Publicamos um breve trecho da entrevista com o Papa Francisco na lar Santa Marta realizada para o site Infobae pelo padre argentino Guillermo Marcó, ex-porta-voz de Bergoglio quando era arcebispo de Buenos Aires
Guillermo Marcó – Infobae
Andando pela Praça São Pedro, penso nos milhões de pessoas que adorariam ter uma conversa com o Papa Francisco. Tive por anos este raro privilégio. Em Buenos Aires eu costumava conversar com ele, às vezes mais de uma vez por dia. Hoje os contatos são menos frequentes, mas ele conserva o frescor da proximidade e da amizade adquirida ao longo dos anos; ele não mudou neste aspecto… Ouví-lo é particularmente interessante …

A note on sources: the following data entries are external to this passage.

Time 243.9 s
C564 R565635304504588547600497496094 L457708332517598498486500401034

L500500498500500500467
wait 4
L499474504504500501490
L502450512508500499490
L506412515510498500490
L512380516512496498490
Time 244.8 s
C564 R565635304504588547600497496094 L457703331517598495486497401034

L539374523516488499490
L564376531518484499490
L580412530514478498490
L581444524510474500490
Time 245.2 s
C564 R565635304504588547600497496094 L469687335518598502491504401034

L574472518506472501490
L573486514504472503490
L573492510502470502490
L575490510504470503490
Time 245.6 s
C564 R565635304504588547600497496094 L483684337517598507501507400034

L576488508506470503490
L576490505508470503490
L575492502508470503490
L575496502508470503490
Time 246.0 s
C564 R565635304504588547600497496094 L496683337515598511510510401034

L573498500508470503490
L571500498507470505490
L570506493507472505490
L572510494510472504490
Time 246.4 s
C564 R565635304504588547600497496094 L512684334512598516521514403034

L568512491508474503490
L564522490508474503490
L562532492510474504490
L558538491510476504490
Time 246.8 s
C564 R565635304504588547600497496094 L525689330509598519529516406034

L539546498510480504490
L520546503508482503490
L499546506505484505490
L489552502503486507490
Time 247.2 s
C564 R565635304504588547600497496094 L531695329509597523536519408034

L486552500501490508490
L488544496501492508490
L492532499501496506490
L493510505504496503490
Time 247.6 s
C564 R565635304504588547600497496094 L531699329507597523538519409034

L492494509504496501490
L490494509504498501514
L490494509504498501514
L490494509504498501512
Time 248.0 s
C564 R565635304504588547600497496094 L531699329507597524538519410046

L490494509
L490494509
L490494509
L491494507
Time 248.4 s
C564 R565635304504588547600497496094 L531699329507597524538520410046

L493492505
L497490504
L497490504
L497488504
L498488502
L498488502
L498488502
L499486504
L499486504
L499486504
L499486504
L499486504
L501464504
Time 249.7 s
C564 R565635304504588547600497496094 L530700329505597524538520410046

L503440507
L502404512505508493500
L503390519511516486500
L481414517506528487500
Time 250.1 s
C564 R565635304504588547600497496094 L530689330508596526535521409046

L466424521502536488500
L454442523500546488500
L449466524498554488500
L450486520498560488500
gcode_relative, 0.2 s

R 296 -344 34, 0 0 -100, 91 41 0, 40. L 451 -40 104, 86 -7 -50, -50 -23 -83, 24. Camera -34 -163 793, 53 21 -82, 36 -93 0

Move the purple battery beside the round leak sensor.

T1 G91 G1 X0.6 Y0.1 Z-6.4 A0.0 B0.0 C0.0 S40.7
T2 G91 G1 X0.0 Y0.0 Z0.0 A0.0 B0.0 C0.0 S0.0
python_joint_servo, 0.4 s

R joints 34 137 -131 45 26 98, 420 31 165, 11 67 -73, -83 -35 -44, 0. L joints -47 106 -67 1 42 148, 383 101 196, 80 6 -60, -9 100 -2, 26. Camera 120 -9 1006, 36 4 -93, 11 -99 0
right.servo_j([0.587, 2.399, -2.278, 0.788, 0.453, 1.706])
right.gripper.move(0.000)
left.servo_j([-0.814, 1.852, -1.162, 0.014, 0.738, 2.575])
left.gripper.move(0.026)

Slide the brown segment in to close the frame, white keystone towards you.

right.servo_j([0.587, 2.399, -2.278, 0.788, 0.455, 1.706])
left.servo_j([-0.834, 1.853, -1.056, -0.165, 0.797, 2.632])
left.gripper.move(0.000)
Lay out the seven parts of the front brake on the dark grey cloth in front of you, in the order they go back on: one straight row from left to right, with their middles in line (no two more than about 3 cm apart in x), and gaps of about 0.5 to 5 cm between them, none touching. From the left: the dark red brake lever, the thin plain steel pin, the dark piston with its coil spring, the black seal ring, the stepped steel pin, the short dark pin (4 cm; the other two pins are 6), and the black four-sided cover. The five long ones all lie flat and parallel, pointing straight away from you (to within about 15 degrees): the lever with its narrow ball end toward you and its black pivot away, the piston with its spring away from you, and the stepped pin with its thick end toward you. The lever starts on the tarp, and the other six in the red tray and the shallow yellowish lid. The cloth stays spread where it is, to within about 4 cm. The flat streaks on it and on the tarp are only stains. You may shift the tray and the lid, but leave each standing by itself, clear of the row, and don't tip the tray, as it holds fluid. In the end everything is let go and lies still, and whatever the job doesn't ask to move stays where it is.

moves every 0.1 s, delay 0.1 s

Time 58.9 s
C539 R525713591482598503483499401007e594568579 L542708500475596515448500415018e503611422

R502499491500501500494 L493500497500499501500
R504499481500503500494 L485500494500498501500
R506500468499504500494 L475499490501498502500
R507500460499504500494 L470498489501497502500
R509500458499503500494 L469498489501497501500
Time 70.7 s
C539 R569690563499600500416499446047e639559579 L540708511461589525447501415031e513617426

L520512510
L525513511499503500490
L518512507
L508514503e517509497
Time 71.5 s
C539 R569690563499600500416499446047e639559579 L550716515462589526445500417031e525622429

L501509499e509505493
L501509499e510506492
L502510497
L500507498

A primeira coisa que quero questionar ao senhor é: o que mais o atrai no seguir Jesus …
Não consigo expressá-lo verbalmente. O que posso dizer é que, quando estou em sintonia com Ele, sinto-me em paz, sinto-me feliz. Quando não o sigo, porque estou cansado, porque lhe fixo um horário determinado ou um limite de tempo, sinto-me insípido. É como se eu já estivesse cheio da minha vida… Alguém me disse uma vez: “Deus lhe dá liberdade, Ele sempre lhe dá liberdade, mas uma vez tendo conhecido Jesus, você perde a liberdade”. Isso me colocou em crise. Não sei se a pessoa perde ou não, mas a maneira como o Senhor o chama e estabelece um colóquio com você o faz dizer “não, não vou a nenhum outro lugar, isso é suficiente para mim”. Assim, sinto esse equilíbrio no bom senso da palavra, não psicológico, de paz, mesmo naqueles momentos de grande desequilíbrio devido a situações difíceis de enfrentar.
Naquele confessionário da paróquia de São José de Flores, o senhor pôde discernir sua vocação: o que sentiu de especial naquele chamado?
É curioso porque, depois daquela experiência de 21 de setembro, continuei minha vida sem saber o que ia fazer. Mas havia algo diferente que estava lentamente se impondo. Eu não saí de lá para ir para o seminário… Passaram-se três anos. É como um processo que muda suas orientações, suas referências. O Senhor entra em sua vida e a rearranja. E sem tirar-lhe a liberdade. Eu nunca tive a sensação de não ser livre.
O senhor continua se definindo como um “padre”: do que o senhor mais gosta da vocação sacerdotal?
Estar a serviço. Uma vez um padre me disse – ele vivia em um bairro muito pobre, não em uma favela, mas quase, e tinha sua lar paroquial ao lado da igreja – e me contou que quando ele tinha que fechar a porta, as pessoas batiam na janela. Então ele me dizia: “Eu gostaria de fechar aquela janela porque as pessoas não deixam você em paz”. As pessoas não o deixam em paz. E por outro lado, ele me dizia que se fechasse a janela, não ficaria tranquilo, mas muito pior. Porque quando você entra no ritmo do serviço, se sente mal quando toma uma fatia de egoísmo para si mesmo. A vocação para o serviço é um pouco assim, você não pode imaginar a vida se não estiver a serviço. Eu não trocaria ser padre por nada, depois da experiência de ser padre. Com limitações, com erros, com pecados, mas padre.
O que o senhor diz aos padres?
O que eu digo a um padre é “seja um padre”. E se não funcionar para você, procure outro caminho, a Igreja abre outras portas para você. Mas não se torne um funcionário. Gosto de dizer o seguinte: seja um pastor do povo e não um clérigo de estado.
Como o senhor percebe a fraternidade entre os cardeais?
A longo prazo, há uma proximidade. Eles podem ter opiniões diferentes, mas a coisa positiva é que lhe dizem o que pensam. Eu tenho receio de agendas escondidas. Quando se tem algo e não se diz. Agradeço a Deus que no Colégio cardinalício haja comunicação, tanto os novos como entre os mais velhos, e que eles tenham a liberdade de falar … Não sei se todos eles, mas muitos têm. Às vezes “Ei, tenha cuidado com isso”, “olhe… “. Ah, obrigado. Vou pensar nisso e depois resolvo, lhe digo como … ou eu não lhe dou ouvido, lhe digo: olhe, não lhe dou ouvido por causa disso, disso e disso. Mas o colóquio é aberto.